By then more margaritas had been ordered. They all picked theirs up, and I picked mine up before I remembered that I shouldn’t drink. By now I thought it was impossible to feel any crummier, in spite of the laughing I’d done. But with those three glasses raised in my honor, I managed it. Garrett looked at his watch and then asked Sam if he was all squared away for tomorrow.
“I am,” Dent said, “if Mrs. G. likes the building and you’ve come to a final decision that you want the deal to go through.”

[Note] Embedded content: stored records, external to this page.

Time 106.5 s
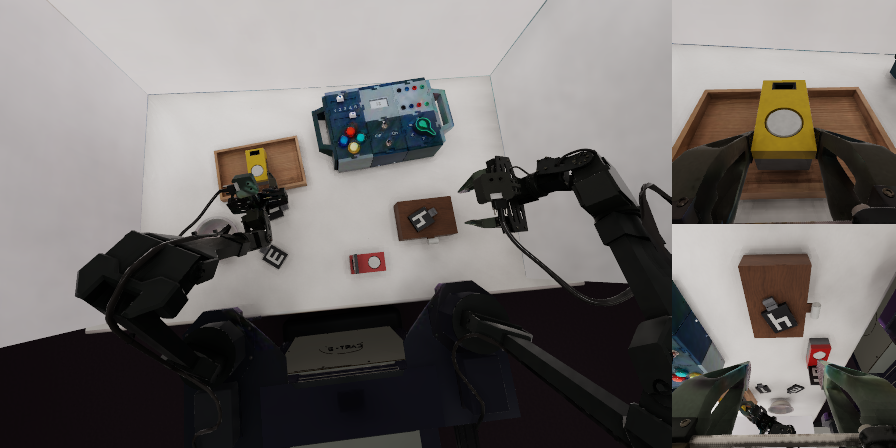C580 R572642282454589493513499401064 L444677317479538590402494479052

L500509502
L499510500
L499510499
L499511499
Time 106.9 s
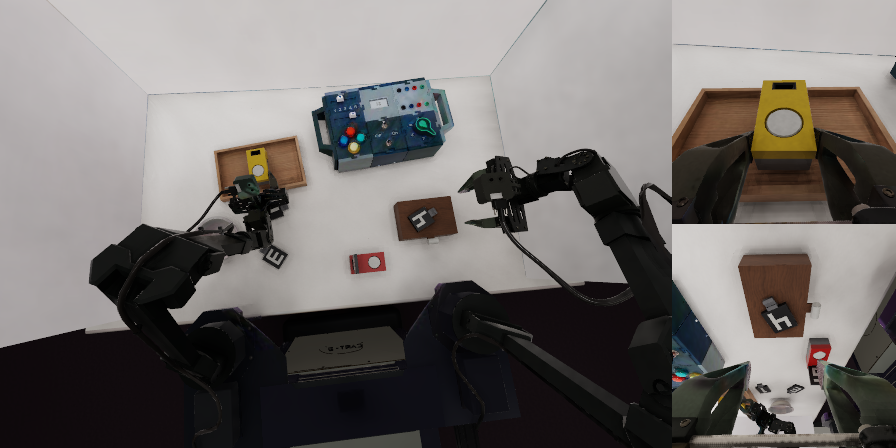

“I love it,” Hortense said.
“Then it’s all yours, Sam. See that O’Connor is paid, and for God’s sake, check all the stock that Lucas turns in for those subsidiary companies. I don’t say he’d forge duplicates—”
“I do.”
“Let’s both say it, then.”
“Mr. Garrett, it’s all under control.”
“O.K., take it away.”
Mr. Garrett looked at his watch, motioned to the waitress for the check, then got up and followed her to the desk to pay it. When he came back, Sam asked him: “You’ll be here tomorrow?”
“I hadn’t expected to be. I have to be getting back. If something comes up, call me and—”
“You’re going back tonight?” Hortense asked, surprised.
“It’s not too late. I’ll have the road to myself.”
“Well, don’t wake me by calling me up.”
“Do I ever? How did you get here, by the way?”
“Taxi.”
“Lloyd, would you see her home?”
“Be only too glad, of course.”
Mr. Garrett had left his car in the ARMALCO garage. As soon as we were out on the street, he flagged a cab to take him there. He kissed Hortense, got in, and drove off. Same Dent flagged a cab, kissed her, and drove off. By then, I had told her where I was parked, but without saying a word, we knew we weren’t calling a cab. We swung hands and started walking down Seventeenth Street by the light of the moon, carefree, goofy, and happy just from knowing we would be together that night. We hardly said anything driving out or in the apartment, hanging her coat up, or having our first kiss of the evening.